PARAGUAY: PRESIDENT FERNANDO LUGO'S TROUBLES CONTINUE.

AutorGaudin, Andres

By Andres Gaudin

Amid a growing wave of coup rumors and harassed by the rightist opposition, large rural landowners, and even a faction of the co-governing Partido Revolucionario Liberal Autentico (PRLA) of Vice President Federico Franco, Paraguayan President Federico Lugo is going through increasingly difficult days. Press coverage has been inundated with the specter of his removal by impeachment. Every day, the media repeat statements by political leaders who accuse the president of "instigating a class struggle," calls from landowners exhorting their colleagues to arm themselves to defend their properties, threats of lawsuits from women who say they have children by Lugo from clandestine romantic relationships (see NotiSur, 2009-05-01) while he was a Catholic bishop (with the president's niece making an accusation not as a victim but as a witness), and even never-proven accusations of ties to alleged guerrilla groups that Lugo is supposedly financing and arming.

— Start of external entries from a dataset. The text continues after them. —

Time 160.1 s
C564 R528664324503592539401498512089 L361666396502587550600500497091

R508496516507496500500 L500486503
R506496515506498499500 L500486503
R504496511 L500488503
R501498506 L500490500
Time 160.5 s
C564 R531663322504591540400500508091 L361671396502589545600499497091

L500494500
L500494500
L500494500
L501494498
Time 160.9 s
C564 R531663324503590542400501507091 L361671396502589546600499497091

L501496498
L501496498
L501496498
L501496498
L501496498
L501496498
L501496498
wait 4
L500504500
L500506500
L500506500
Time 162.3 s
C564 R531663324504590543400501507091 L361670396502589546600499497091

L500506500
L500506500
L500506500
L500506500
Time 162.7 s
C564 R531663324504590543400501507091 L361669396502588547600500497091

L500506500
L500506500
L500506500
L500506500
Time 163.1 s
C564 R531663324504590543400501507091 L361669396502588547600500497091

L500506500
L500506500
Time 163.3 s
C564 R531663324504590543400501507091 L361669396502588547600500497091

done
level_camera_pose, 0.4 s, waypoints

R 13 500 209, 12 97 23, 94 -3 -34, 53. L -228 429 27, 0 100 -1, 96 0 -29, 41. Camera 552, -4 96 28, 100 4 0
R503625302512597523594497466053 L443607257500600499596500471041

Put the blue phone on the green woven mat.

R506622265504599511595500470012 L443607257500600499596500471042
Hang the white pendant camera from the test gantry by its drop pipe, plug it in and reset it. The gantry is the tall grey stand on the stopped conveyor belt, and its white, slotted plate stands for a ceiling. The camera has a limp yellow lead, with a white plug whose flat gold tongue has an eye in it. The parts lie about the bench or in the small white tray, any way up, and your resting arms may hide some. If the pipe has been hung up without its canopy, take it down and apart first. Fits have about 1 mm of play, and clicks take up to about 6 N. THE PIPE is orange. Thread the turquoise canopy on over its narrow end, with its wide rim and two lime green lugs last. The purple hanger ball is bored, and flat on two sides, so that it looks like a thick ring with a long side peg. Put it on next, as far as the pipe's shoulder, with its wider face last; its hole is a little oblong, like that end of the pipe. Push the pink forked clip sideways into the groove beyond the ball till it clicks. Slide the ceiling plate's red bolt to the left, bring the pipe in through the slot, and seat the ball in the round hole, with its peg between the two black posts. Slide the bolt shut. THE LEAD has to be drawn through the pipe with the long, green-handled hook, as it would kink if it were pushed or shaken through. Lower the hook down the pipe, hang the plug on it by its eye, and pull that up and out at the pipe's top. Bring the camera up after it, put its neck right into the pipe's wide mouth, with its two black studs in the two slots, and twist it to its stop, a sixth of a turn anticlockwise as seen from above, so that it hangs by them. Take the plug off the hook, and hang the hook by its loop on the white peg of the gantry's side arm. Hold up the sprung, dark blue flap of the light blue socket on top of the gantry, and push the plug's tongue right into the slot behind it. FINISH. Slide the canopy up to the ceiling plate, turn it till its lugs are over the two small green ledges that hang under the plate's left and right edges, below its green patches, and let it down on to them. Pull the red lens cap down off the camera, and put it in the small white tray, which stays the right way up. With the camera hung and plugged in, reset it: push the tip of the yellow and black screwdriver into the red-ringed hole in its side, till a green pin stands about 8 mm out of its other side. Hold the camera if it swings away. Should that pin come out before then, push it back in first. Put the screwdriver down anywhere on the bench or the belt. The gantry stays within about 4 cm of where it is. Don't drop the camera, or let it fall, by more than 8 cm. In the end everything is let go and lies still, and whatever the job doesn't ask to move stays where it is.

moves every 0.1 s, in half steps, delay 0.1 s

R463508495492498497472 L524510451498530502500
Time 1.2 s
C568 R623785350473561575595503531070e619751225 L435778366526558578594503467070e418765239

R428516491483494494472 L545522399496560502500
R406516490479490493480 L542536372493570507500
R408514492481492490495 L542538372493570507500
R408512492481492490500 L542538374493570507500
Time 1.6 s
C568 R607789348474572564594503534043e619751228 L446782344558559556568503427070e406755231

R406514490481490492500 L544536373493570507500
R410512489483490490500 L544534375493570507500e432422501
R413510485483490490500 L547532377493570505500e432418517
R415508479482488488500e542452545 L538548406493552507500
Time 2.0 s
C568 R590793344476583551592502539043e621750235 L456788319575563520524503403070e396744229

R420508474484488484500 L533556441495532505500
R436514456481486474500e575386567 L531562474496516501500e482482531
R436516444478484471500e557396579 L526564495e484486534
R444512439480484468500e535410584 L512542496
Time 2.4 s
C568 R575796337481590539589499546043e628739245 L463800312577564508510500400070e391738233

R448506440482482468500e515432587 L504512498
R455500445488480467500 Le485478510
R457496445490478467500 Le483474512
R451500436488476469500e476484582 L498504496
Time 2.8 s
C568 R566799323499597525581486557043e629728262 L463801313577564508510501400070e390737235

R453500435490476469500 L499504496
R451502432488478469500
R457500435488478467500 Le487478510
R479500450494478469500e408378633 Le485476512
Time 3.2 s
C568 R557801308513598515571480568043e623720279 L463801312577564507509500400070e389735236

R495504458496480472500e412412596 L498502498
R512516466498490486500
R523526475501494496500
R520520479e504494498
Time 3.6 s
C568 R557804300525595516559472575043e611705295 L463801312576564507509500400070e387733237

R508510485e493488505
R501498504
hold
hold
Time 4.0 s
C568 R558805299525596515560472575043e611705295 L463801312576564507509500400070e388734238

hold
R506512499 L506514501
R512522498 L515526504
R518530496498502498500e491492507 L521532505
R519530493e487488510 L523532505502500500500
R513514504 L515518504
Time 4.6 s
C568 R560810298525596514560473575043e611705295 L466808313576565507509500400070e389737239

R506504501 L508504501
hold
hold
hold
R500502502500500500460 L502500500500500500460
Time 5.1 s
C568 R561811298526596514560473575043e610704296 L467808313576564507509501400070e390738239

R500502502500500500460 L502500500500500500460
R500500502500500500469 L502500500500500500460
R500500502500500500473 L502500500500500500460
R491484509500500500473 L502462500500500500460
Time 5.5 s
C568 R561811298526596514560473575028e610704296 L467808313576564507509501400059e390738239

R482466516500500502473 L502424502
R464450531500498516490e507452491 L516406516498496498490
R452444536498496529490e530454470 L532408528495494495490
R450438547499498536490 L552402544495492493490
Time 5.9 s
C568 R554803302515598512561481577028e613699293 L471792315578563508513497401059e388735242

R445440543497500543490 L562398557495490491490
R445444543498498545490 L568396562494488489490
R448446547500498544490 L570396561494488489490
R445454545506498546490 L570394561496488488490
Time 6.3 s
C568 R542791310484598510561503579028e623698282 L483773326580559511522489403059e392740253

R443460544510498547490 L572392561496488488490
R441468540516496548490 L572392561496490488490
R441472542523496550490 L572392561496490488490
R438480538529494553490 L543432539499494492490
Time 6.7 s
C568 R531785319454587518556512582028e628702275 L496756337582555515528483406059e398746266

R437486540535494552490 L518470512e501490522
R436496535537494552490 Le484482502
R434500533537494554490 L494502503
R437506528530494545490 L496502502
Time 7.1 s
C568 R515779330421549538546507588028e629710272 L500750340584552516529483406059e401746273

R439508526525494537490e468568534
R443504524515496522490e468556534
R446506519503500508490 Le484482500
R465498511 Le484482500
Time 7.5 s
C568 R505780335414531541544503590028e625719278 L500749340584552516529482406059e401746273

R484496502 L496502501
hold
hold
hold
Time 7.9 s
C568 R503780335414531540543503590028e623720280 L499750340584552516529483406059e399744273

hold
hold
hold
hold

Despite the abundant accusations, the press also constantly claims that Lugo is an authoritarian president who threatens freedom of the press. In this context, the president replaced the military leadership and said that, if the coup plan succeeds, Franco hopes to succeed him.

The destabilization campaign began when various opposition leaders said that they were negotiating to find the two-thirds vote in both houses of Congress needed to approve an impeachment process (see NotiSur, 2009-07-31). In a statement printed in the local press and by international news agencies, Mario Abdo Benitez, vice president of the Asociacion Nacional Republicana (ANR, Partido Colorado)--which governed for the 60 years prior to Lugo's election and even publically supported the bloody dictatorship of Gen. Alfredo Stroessner (1954-1989)--said that Lugo "should resign because he is responsible for various extortion kidnappings and because, using Venezuelan President Hugo Chavez's example, he is arming civilian commandos under the pretext of acting in defense of the less-fortunate classes." Abdo Benitez offered no proof of his allegations.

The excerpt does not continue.